Palavra do Bispo
Comunhão Missionária

Conclui a reflexão que fiz no domingo passado sobre a passagem evangélica de Marcos 6, 7-13, dizendo que, tendo presente a alegria dos discípulos que voltaram entusiasmados da missão, podia-se dizer, sim, que a comunhão com Jesus levava à alegria de ser missionário.
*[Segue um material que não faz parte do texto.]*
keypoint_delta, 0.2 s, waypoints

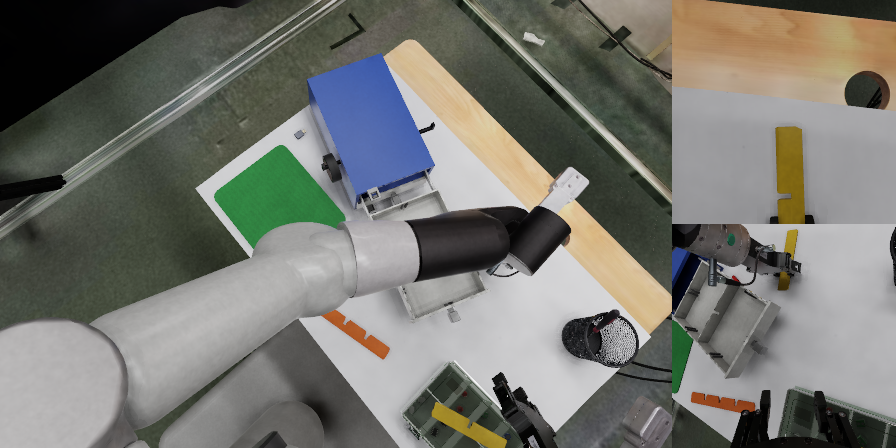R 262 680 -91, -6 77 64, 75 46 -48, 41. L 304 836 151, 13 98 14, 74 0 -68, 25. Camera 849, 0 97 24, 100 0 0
Hoje, refletindo ainda na sequência de Marcos 6, 30-34, desejo salientar que a nossa adesão e intimidade com Jesus devem levar-nos também a uma comunhão missionária. Segundo ouvimos, os apóstolos, voltando da missão, contaram a Jesus tudo o haviam feito e ensinado. Então, Jesus os convidou para, sozinhos, se retirarem com Ele a um lugar deserto a fim de descansar um pouco, rezar e avaliar a experiência com mais calma. Isso porque, se ali permanecessem, o povo não lhes dava sossego nem para comer em paz. Acontece, porém, que Jesus e os apóstolos ao chegarem de barco ao outro lado do lago deram com uma numerosa multidão que lá se encontrava, esperando-os. Jesus viu e teve compaixão desse povo, porque eram como ovelhas sem pastor. Pôs-se, pois, a ensinar-lhes muitas coisas sobre o Reino de Deus.
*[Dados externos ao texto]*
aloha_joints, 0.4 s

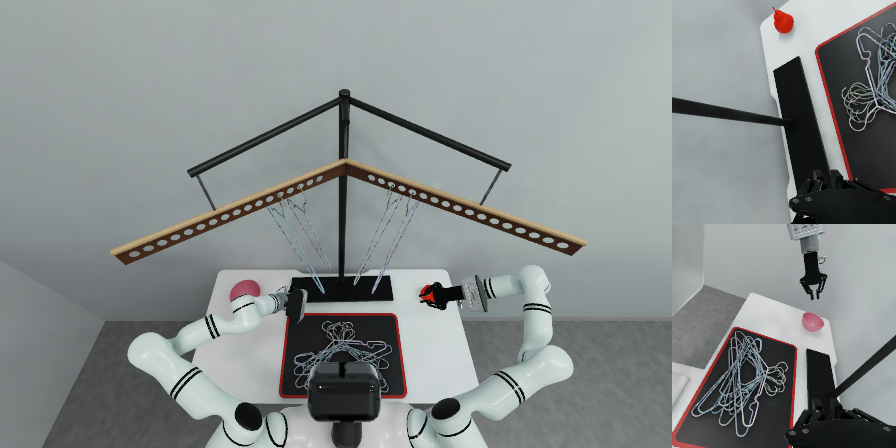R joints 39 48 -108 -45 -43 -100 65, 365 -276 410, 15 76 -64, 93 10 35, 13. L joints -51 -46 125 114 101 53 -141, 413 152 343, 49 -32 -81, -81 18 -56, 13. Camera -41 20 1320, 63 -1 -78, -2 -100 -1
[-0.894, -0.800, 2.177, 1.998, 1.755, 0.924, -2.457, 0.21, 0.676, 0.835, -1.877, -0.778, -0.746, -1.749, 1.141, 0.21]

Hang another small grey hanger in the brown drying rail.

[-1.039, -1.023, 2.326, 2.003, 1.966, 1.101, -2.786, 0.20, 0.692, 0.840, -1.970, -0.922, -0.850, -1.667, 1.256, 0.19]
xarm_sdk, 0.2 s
Convido-o, prezado leitor e leitora, a ter presente também o que o Papa Francisco nos diz na “A Alegria do Evangelho”, nº 23: “A intimidade da Igreja com Jesus é uma intimidade itinerante, e a comunhão ‘reveste essencialmente a forma de comunhão missionária’ (João Paulo II). Fiel ao modelo do mestre, é vital que hoje a Igreja saia para anunciar o Evangelho a todos, em todos os lugares, em todas as ocasiões, sem demora, sem repugnâncias e sem medo. A alegria do Evangelho é para todo o povo, não se pode excluir ninguém; assim foi anunciada pelo anjo aos pastores de Belém: ‘Não temais, pois anuncio-vos uma grande alegria, que o será para todo o povo’ (Lc 2,10). O Apocalipse fala de ‘uma Boa-Nova de valor eterno para anunciar aos habitantes da terra: a todas as nações, tribos, línguas e povos’ (Ap 14,6)”.

A Boa-Nova de valor eterno é Jesus Cristo. Uma Igreja renovada e missionária só pode pôr-se “em saída”, a partir do renovado encontro com Jesus Cristo. Os Bispos latino-americanos reunidos recentemente em Aparecida assim se expressaram: “Conhecer a Jesus Cristo pela fé é nossa alegria; segui-Lo é uma graça, e transmitir este tesouro aos demais é uma tarefa que o Senhor nos confiou ao nos chamar e nos escolher” (D.Ap. 18).

 Com efeito, a intimidade com Jesus vem do encontro com Ele, que deve ser sempre renovado, não só para um gozo místico pessoal de quem recebeu em si a alegria de nEle crer, mas também para o animar a viver uma comunhão missionária no seio da Igreja, mas que o impulsione, bem como toda a Igreja, a sair para anunciar o Evangelho a todos, sem demora e sem medo. Uma Igreja “em saída” é aquela que, em primeiro lugar, vive na intimidade e comunhão com Jesus. Somente um discípulo apaixonado por Jesus sente a alegria de evangelizar, pois quer anunciar o tesouro que descobriu, no dizer de São Francisco de Assis “o amor que não é amado”, Jesus Cristo.

Por isso, Jesus convidou os apóstolos a se afastarem sozinhos com Ele para um lugar deserto, porque Ele desejava despertá-los quanto à necessidade de entremear na ação missionária momentos de recolhimento para descanso e diálogo em espírito e em verdade e para oração amorosa com Deus, com o objetivo último de estreitar os laços da convivência fraterna entre si e da intimidade e comunhão com Ele mesmo. Na escola de Jesus, os apóstolos foram se preparando para assumir no momento oportuno o mandato missionário de “sair em missão”, não isoladamente, mas como comunidade de missão itinerante, que vive sob a forma de “comunhão missionária”, sempre fiel “ao ensinamento dos Apóstolos, à comunhão fraterna, à Eucaristia e às orações” (At 2,42).

Em face do novo milênio, o Magistério da Igreja vem nos chamando e enviando à missão, “rumo a uma evangelização, que seja nova no entusiasmo, nos métodos e na expressão e responda aos desafios dos novos tempos” (Projeto ser Igreja no novo milênio). Continuamente, a partir de Jesus Cristo, em alegria e comunhão missionária.